Now, let's meet the models.[1]
The Med Student Analogy
Think of each foundation model as a brilliant medical student who has read essentially everything ever published—every textbook, every journal article, every clinical guideline, every case study, and frankly, every Reddit thread and random blog post too. This student has near-perfect recall of patterns across all that material and can synthesize information across domains in ways that would take you hours or days.
But here's what's crucial: this med student has never actually seen a patient. They haven't felt the resistance of tissue, watched a parent's face crumple at difficult news, or learned from the case that didn't follow the textbook. They know what clinical reasoning looks like on paper, but they don't have clinical judgment.
This framing helps calibrate expectations:
- They're genuinely useful for the kind of work where pattern recognition and information synthesis matter—drafting notes, summarizing literature, explaining concepts, generating differential diagnoses for discussion.
- They require supervision the same way any trainee does. You wouldn't let even a brilliant third-year student sign notes unsupervised, and you shouldn't let an AI do so either.

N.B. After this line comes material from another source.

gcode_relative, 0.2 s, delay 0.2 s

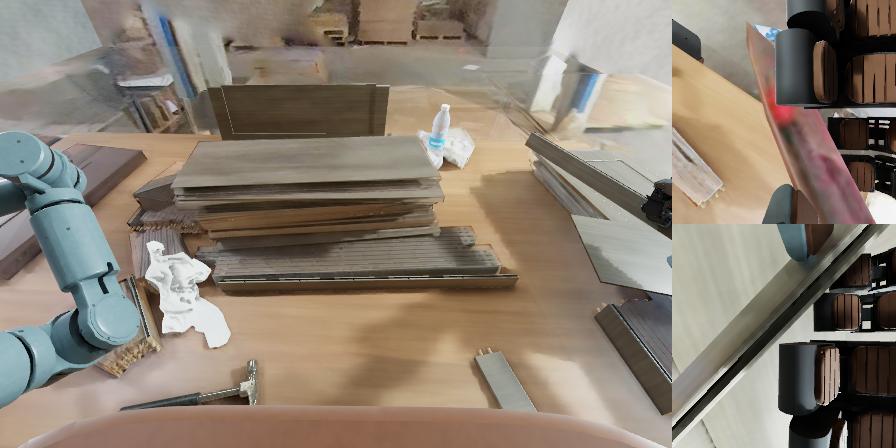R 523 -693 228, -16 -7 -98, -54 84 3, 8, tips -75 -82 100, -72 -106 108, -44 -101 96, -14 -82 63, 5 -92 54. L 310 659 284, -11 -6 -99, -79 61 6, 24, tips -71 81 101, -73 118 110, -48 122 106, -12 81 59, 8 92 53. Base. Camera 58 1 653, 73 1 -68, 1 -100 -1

- They need clear instructions. Just as you'd give a student specific guidance ("I need a note that addresses the parent's concern about developmental delay, focuses on what we observed today, and includes our reasoning for not ordering imaging"), you need to give the model explicit context and constraints.
- They sometimes confabulate. A student who doesn't know something might make up an answer that sounds plausible rather than saying "I don't know." These models do the same—we call it "hallucination," but it's really just pattern-matching in the absence of actual knowledge. This is why you verify before you trust.

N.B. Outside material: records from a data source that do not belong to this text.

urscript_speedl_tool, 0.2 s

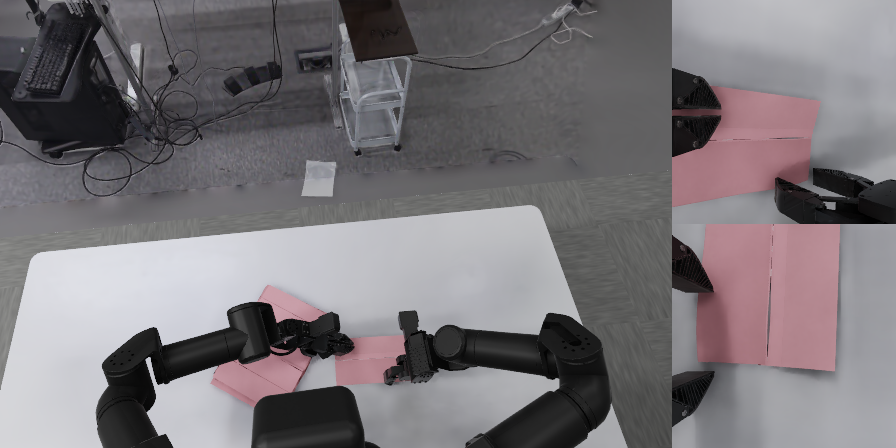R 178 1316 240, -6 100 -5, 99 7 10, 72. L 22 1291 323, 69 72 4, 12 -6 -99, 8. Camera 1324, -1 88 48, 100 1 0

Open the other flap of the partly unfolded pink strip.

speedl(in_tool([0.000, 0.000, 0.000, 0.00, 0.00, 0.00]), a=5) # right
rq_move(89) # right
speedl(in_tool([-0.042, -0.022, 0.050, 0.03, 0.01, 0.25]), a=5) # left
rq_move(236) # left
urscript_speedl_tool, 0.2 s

With that framing in mind, let's look at who these three "students" are and what each brings to your practice.
Knowing Your Options
Before diving into each model, it's worth understanding the landscape:
- ChatGPT is the household name. For most people, "ChatGPT" is synonymous with AI chat. It has the largest consumer user base and the most cultural awareness. When your patients or colleagues mention "AI," they're usually thinking of ChatGPT.
- Many people don't realize they already have Gemini. If you have a Google account, you have access to Gemini. It's built into Google Search, available at gemini.google.com, and integrated throughout Google Workspace. Yet many users have never tried it.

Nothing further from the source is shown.